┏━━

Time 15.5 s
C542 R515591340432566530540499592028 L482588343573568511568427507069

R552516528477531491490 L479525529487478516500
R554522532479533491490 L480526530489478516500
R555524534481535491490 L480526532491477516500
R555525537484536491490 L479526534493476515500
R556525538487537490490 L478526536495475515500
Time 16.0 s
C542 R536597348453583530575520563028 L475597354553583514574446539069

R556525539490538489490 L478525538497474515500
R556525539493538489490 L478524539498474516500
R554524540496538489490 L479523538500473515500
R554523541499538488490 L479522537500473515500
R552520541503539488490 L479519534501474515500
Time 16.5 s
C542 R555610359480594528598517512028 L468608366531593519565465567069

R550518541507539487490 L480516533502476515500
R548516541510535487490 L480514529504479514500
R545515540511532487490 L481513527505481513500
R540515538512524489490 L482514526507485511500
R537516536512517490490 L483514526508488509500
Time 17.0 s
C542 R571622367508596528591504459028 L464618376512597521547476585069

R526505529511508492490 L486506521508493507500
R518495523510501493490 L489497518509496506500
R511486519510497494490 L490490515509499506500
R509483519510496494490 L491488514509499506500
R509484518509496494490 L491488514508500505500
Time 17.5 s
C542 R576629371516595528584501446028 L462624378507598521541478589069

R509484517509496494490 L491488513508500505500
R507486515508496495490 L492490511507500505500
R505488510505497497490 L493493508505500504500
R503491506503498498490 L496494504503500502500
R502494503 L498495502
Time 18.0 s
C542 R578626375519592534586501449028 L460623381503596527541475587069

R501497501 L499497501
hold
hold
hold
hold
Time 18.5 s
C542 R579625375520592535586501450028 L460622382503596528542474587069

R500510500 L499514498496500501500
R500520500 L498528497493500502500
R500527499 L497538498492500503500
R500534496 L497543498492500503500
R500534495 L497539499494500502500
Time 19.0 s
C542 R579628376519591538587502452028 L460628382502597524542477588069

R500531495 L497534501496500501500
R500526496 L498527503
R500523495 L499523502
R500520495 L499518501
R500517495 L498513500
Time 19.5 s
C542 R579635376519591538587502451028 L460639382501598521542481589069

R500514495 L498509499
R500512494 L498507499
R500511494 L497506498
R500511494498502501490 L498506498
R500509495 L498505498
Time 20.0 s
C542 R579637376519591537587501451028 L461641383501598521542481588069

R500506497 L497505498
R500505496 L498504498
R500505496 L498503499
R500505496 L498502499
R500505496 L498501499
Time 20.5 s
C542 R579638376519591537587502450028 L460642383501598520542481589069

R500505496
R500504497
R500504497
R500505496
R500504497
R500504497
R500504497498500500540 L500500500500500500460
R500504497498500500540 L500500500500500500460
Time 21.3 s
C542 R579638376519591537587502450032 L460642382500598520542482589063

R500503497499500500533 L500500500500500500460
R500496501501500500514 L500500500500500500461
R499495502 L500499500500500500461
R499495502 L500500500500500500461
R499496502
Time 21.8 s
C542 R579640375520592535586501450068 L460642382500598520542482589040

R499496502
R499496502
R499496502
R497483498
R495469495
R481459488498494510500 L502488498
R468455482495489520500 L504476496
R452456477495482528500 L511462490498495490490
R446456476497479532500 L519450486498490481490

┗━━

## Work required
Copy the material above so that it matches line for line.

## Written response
Time 15.5 s
C542 R515591340432566530540499592028 L482588343573568511568427507069

R552516528477531491490 L479525529487478516500
R554522532479533491490 L480526530489478516500
R555524534481535491490 L480526532491477516500
R555525537484536491490 L479526534493476515500
R556525538487537490490 L478526536495475515500
Time 16.0 s
C542 R536597348453583530575520563028 L475597354553583514574446539069

R556525539490538489490 L478525538497474515500
R556525539493538489490 L478524539498474516500
R554524540496538489490 L479523538500473515500
R554523541499538488490 L479522537500473515500
R552520541503539488490 L479519534501474515500
Time 16.5 s
C542 R555610359480594528598517512028 L468608366531593519565465567069

R550518541507539487490 L480516533502476515500
R548516541510535487490 L480514529504479514500
R545515540511532487490 L481513527505481513500
R540515538512524489490 L482514526507485511500
R537516536512517490490 L483514526508488509500
Time 17.0 s
C542 R571622367508596528591504459028 L464618376512597521547476585069

R526505529511508492490 L486506521508493507500
R518495523510501493490 L489497518509496506500
R511486519510497494490 L490490515509499506500
R509483519510496494490 L491488514509499506500
R509484518509496494490 L491488514508500505500
Time 17.5 s
C542 R576629371516595528584501446028 L462624378507598521541478589069

R509484517509496494490 L491488513508500505500
R507486515508496495490 L492490511507500505500
R505488510505497497490 L493493508505500504500
R503491506503498498490 L496494504503500502500
R502494503 L498495502
Time 18.0 s
C542 R578626375519592534586501449028 L460623381503596527541475587069

R501497501 L499497501
hold
hold
hold
hold
Time 18.5 s
C542 R579625375520592535586501450028 L460622382503596528542474587069

R500510500 L499514498496500501500
R500520500 L498528497493500502500
R500527499 L497538498492500503500
R500534496 L497543498492500503500
R500534495 L497539499494500502500
Time 19.0 s
C542 R579628376519591538587502452028 L460628382502597524542477588069

R500531495 L497534501496500501500
R500526496 L498527503
R500523495 L499523502
R500520495 L499518501
R500517495 L498513500
Time 19.5 s
C542 R579635376519591538587502451028 L460639382501598521542481589069

R500514495 L498509499
R500512494 L498507499
R500511494 L497506498
R500511494498502501490 L498506498
R500509495 L498505498
Time 20.0 s
C542 R579637376519591537587501451028 L461641383501598521542481588069

R500506497 L497505498
R500505496 L498504498
R500505496 L498503499
R500505496 L498502499
R500505496 L498501499
Time 20.5 s
C542 R579638376519591537587502450028 L460642383501598520542481589069

R500505496
R500504497
R500504497
R500505496
R500504497
R500504497
R500504497498500500540 L500500500500500500460
R500504497498500500540 L500500500500500500460
Time 21.3 s
C542 R579638376519591537587502450032 L460642382500598520542482589063

R500503497499500500533 L500500500500500500460
R500496501501500500514 L500500500500500500461
R499495502 L500499500500500500461
R499495502 L500500500500500500461
R499496502
Time 21.8 s
C542 R579640375520592535586501450068 L460642382500598520542482589040

R499496502
R499496502
R499496502
R497483498
R495469495
R481459488498494510500 L502488498
R468455482495489520500 L504476496
R452456477495482528500 L511462490498495490490
R446456476497479532500 L519450486498490481490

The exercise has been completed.